В дверь кабинета, где находился Кузьма Петрович, постучали, и на пороге появился сторож больницы Ефим Мошин. «Тебя ещё не хватало!» — раздражённо подумал Кузьма Петрович. На грубом, словно сколоченном из дерева лице Мошина плавала нахальная улыбка, но входил он в кабинет с вкрадчивой, как у провинившегося кота, осторожностью. Таким он был постоянно, когда приходил, чтобы опохмелиться. Причина этого крылась в той роли, какую он играл в больнице.

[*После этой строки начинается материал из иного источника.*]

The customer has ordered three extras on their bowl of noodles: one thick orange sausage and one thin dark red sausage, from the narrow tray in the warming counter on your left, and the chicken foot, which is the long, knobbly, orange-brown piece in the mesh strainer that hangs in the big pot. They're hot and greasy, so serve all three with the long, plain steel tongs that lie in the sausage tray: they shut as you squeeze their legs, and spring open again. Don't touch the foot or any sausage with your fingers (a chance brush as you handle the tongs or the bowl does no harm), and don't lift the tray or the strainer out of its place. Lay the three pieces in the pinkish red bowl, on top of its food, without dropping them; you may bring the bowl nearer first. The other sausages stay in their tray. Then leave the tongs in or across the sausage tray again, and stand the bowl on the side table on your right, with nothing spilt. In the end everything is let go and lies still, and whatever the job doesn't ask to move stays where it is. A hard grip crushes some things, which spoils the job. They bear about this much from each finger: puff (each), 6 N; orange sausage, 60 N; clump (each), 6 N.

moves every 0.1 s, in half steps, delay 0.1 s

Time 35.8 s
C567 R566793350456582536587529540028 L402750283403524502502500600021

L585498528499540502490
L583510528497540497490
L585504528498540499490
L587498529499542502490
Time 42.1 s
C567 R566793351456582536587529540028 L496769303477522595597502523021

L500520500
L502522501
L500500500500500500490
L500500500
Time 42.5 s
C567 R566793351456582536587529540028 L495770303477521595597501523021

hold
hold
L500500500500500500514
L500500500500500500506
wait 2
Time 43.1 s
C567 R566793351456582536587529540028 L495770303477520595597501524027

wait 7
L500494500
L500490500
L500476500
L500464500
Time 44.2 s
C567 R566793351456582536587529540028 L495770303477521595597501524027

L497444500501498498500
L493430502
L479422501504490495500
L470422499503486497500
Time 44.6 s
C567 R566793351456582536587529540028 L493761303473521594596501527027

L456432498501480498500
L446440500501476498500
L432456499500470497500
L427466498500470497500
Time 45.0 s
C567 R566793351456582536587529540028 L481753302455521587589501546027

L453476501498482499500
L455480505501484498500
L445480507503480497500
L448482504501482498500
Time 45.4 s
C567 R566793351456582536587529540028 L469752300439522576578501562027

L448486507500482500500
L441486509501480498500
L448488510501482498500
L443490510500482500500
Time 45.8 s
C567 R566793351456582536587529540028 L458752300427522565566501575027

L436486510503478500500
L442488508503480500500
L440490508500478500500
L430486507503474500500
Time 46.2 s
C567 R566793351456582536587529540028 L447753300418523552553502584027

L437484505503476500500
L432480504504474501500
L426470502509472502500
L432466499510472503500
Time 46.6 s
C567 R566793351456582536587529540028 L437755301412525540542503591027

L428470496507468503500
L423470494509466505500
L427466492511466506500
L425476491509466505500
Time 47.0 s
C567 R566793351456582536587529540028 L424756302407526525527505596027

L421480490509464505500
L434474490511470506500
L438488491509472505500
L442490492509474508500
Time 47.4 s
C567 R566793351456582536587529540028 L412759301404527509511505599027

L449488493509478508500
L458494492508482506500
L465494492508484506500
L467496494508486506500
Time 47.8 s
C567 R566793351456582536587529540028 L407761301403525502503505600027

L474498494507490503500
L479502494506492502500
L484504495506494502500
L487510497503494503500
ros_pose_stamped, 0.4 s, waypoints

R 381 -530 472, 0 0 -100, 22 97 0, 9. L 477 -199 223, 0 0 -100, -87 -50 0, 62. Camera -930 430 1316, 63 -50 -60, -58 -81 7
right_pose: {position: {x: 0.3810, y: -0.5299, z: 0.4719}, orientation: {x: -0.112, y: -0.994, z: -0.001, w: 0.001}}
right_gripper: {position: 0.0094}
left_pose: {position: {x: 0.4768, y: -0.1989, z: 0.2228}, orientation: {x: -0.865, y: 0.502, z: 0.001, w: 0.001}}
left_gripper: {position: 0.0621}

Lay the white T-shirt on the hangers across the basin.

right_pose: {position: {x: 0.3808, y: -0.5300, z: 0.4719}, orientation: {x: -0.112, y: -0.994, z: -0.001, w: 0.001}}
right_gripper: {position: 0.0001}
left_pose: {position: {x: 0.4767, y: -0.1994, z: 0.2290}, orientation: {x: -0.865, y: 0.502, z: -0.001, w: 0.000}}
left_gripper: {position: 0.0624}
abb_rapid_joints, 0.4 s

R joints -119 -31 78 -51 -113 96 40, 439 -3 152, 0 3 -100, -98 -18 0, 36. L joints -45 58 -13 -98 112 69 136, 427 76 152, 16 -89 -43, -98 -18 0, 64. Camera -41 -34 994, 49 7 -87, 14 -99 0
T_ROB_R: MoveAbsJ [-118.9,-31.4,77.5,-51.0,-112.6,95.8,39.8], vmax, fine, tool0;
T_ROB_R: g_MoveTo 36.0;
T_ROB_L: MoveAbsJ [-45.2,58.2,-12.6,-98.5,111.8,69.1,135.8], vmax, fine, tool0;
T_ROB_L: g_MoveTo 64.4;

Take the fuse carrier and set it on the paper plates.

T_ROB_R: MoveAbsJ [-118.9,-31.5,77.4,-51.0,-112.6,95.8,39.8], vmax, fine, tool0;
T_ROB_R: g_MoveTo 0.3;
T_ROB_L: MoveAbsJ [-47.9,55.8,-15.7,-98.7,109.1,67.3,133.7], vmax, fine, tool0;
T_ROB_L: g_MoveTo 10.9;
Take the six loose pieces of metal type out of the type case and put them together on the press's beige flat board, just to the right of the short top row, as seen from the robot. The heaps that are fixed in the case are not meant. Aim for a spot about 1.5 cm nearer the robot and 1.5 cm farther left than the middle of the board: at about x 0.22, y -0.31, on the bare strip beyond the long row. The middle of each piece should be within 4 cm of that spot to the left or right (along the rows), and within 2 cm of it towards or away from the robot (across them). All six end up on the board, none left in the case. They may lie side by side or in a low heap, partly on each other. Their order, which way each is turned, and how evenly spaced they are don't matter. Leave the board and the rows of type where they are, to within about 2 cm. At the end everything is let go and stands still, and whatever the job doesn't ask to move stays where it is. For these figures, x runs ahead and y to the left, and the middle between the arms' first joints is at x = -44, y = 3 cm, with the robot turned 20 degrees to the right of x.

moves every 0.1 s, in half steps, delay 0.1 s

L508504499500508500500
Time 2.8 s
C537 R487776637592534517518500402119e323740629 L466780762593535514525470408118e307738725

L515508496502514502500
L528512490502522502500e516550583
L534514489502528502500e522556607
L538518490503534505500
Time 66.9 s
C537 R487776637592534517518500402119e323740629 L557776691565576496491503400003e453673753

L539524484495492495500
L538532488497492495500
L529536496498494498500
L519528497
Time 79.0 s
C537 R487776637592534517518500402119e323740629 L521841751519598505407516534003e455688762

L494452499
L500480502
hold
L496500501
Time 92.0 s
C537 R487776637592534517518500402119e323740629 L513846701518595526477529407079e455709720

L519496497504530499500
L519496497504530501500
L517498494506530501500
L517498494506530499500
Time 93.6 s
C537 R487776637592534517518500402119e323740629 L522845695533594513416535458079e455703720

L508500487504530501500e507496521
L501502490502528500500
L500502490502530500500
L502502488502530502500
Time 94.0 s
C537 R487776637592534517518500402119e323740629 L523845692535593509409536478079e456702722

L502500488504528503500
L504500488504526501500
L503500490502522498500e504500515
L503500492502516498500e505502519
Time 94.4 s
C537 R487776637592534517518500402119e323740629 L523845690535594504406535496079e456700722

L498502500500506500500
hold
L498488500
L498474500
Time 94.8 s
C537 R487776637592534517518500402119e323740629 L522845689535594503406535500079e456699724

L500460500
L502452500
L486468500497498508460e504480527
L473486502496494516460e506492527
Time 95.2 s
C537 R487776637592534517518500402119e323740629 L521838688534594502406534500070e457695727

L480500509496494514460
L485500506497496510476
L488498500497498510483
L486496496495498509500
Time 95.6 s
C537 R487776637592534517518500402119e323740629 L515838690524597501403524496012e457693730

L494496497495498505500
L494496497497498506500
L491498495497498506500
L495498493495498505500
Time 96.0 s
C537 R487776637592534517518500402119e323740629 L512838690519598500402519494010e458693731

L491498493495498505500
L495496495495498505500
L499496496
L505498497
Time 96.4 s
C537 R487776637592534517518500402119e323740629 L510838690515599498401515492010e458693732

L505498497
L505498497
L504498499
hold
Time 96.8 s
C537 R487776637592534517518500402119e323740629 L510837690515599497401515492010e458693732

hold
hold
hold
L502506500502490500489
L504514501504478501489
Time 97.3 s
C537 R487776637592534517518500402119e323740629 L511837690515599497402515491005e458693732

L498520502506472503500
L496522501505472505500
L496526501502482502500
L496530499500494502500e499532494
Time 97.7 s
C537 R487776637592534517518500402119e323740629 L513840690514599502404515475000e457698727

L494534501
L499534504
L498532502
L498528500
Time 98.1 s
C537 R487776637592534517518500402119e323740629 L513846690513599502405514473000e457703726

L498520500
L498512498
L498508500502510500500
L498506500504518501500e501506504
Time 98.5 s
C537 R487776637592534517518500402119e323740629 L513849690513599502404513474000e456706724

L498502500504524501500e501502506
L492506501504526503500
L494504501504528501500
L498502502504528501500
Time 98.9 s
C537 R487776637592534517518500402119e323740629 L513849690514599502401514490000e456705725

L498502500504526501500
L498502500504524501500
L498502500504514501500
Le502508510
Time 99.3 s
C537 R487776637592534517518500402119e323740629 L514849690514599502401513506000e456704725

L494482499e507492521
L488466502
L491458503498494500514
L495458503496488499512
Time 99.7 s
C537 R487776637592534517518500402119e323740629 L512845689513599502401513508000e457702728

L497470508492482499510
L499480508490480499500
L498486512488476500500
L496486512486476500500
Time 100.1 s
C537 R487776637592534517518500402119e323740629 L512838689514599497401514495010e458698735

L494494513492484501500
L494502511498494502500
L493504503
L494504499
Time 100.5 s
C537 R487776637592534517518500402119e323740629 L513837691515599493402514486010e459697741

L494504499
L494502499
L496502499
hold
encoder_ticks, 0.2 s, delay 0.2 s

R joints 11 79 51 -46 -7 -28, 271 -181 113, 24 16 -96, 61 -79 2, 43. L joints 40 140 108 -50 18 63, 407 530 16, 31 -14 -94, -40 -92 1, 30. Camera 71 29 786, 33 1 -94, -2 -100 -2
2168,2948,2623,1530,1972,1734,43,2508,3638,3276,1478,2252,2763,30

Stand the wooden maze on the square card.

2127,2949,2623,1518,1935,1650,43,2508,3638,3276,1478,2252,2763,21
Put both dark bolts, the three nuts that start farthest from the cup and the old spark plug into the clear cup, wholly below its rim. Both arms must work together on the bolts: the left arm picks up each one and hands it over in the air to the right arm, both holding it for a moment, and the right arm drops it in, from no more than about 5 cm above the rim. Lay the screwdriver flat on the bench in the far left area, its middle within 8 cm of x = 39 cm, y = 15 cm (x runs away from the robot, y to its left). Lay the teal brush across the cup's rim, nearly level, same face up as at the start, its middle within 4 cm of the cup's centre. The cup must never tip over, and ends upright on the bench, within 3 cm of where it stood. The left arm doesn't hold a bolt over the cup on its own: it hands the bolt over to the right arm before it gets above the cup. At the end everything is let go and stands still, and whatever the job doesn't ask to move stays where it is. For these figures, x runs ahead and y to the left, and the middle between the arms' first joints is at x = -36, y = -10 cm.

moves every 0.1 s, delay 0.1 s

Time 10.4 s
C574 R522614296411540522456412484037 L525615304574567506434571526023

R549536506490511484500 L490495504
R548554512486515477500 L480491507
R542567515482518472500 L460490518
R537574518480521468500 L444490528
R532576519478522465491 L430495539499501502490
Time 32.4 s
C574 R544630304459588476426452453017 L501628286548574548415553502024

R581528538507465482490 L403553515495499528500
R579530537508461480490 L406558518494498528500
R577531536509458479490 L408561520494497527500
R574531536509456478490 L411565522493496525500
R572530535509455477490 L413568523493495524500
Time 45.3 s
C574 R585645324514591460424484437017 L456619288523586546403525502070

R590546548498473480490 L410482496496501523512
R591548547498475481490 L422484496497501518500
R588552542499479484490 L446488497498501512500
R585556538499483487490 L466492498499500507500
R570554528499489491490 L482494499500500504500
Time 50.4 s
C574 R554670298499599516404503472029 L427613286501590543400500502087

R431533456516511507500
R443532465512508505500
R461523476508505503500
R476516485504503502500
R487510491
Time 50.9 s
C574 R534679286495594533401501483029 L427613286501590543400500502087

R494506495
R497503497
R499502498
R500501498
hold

В ней он только числился в сторожах, на самом деле его использовали на мелких хозяйственных работах, без которых, как известно, ни одна больница не обходится: подметал двор, ремонтировал столы и стулья, чинил электропроводку, помогал патологоанатому Павлу Ивановичу в морге укладывать покойников в удобное для него положение. Когда он уходил в запой, для главврача это были чёрные дни. «Как хотите, — жаловался он на пятиминутках, — а без Мошина мы как без рук». Зная это, Мошин считал, что опохмелять его больница обязана и поэтому после запоя за очередной мензуркой спирта шёл с расплывшимся в наглую улыбку лицом, но, понимая, что в этом можно нарваться и на несговорчивого врача, делал это с вкрадчивой осторожностью. Не оставалось от неё и следа, как только он выпивал. Вся фигура его приобретала независимый вид, а тон, с которого начинал разговор, был развязным.